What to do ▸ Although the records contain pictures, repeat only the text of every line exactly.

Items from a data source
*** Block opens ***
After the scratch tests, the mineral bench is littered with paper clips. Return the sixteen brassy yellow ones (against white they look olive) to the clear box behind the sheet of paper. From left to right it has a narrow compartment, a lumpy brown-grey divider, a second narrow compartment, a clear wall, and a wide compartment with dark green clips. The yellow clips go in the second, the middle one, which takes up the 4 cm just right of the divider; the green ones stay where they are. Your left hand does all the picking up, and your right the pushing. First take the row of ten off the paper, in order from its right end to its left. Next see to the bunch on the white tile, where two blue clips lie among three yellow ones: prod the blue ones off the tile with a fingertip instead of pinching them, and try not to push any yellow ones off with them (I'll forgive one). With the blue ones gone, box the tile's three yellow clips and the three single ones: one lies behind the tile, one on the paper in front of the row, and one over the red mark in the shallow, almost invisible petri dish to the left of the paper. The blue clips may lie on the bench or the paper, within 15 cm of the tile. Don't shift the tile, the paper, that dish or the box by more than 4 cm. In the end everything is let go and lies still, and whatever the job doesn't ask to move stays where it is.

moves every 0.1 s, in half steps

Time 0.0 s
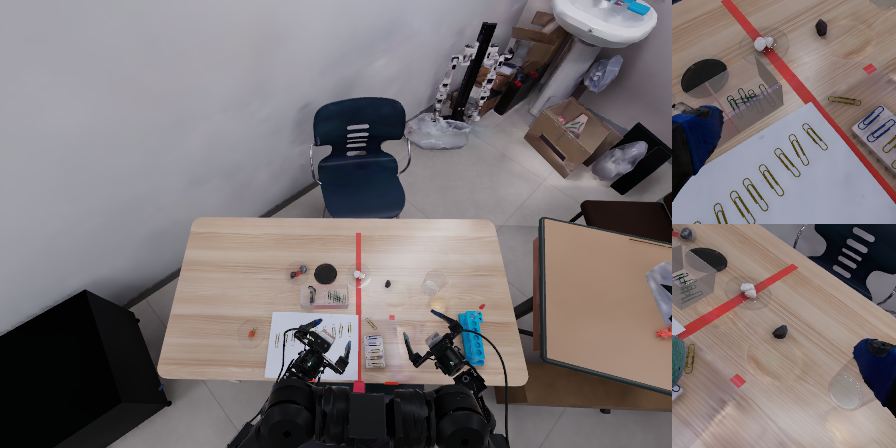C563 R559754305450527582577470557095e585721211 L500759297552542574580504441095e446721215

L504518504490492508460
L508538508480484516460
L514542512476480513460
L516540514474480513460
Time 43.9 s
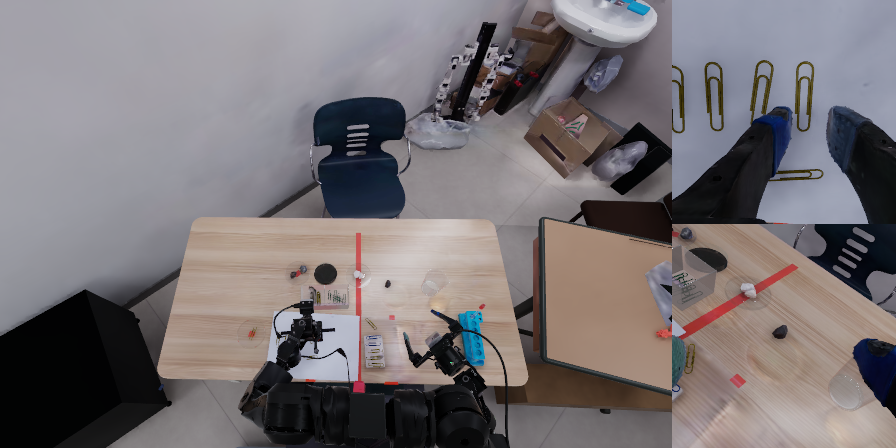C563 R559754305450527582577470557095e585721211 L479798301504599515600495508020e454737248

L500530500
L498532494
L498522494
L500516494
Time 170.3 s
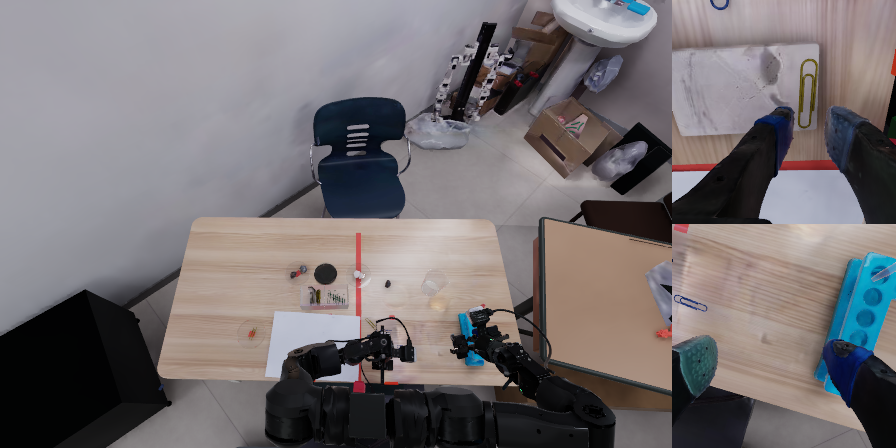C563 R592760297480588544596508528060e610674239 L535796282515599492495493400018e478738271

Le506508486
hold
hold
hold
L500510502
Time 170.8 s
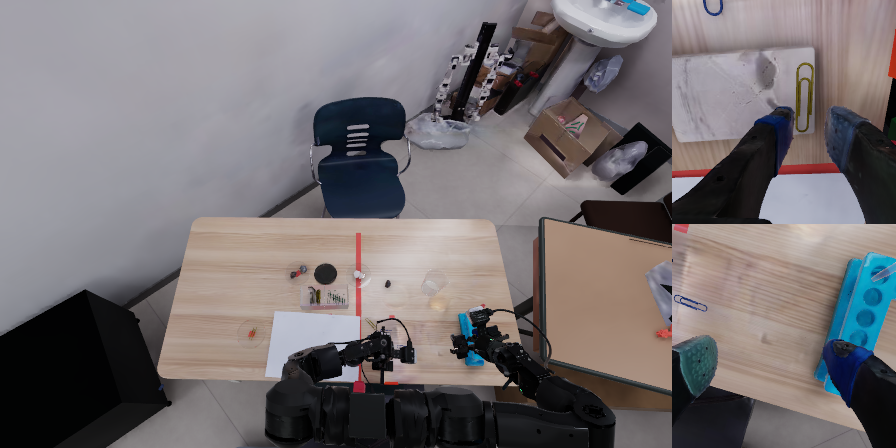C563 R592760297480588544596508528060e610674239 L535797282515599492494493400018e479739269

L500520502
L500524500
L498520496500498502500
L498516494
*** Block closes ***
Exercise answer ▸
After the scratch tests, the mineral bench is littered with paper clips. Return the sixteen brassy yellow ones (against white they look olive) to the clear box behind the sheet of paper. From left to right it has a narrow compartment, a lumpy brown-grey divider, a second narrow compartment, a clear wall, and a wide compartment with dark green clips. The yellow clips go in the second, the middle one, which takes up the 4 cm just right of the divider; the green ones stay where they are. Your left hand does all the picking up, and your right the pushing. First take the row of ten off the paper, in order from its right end to its left. Next see to the bunch on the white tile, where two blue clips lie among three yellow ones: prod the blue ones off the tile with a fingertip instead of pinching them, and try not to push any yellow ones off with them (I'll forgive one). With the blue ones gone, box the tile's three yellow clips and the three single ones: one lies behind the tile, one on the paper in front of the row, and one over the red mark in the shallow, almost invisible petri dish to the left of the paper. The blue clips may lie on the bench or the paper, within 15 cm of the tile. Don't shift the tile, the paper, that dish or the box by more than 4 cm. In the end everything is let go and lies still, and whatever the job doesn't ask to move stays where it is.

moves every 0.1 s, in half steps

Time 0.0 s
C563 R559754305450527582577470557095e585721211 L500759297552542574580504441095e446721215

L504518504490492508460
L508538508480484516460
L514542512476480513460
L516540514474480513460
Time 43.9 s
C563 R559754305450527582577470557095e585721211 L479798301504599515600495508020e454737248

L500530500
L498532494
L498522494
L500516494
Time 170.3 s
C563 R592760297480588544596508528060e610674239 L535796282515599492495493400018e478738271

Le506508486
hold
hold
hold
L500510502
Time 170.8 s
C563 R592760297480588544596508528060e610674239 L535797282515599492494493400018e479739269

L500520502
L500524500
L498520496500498502500
L498516494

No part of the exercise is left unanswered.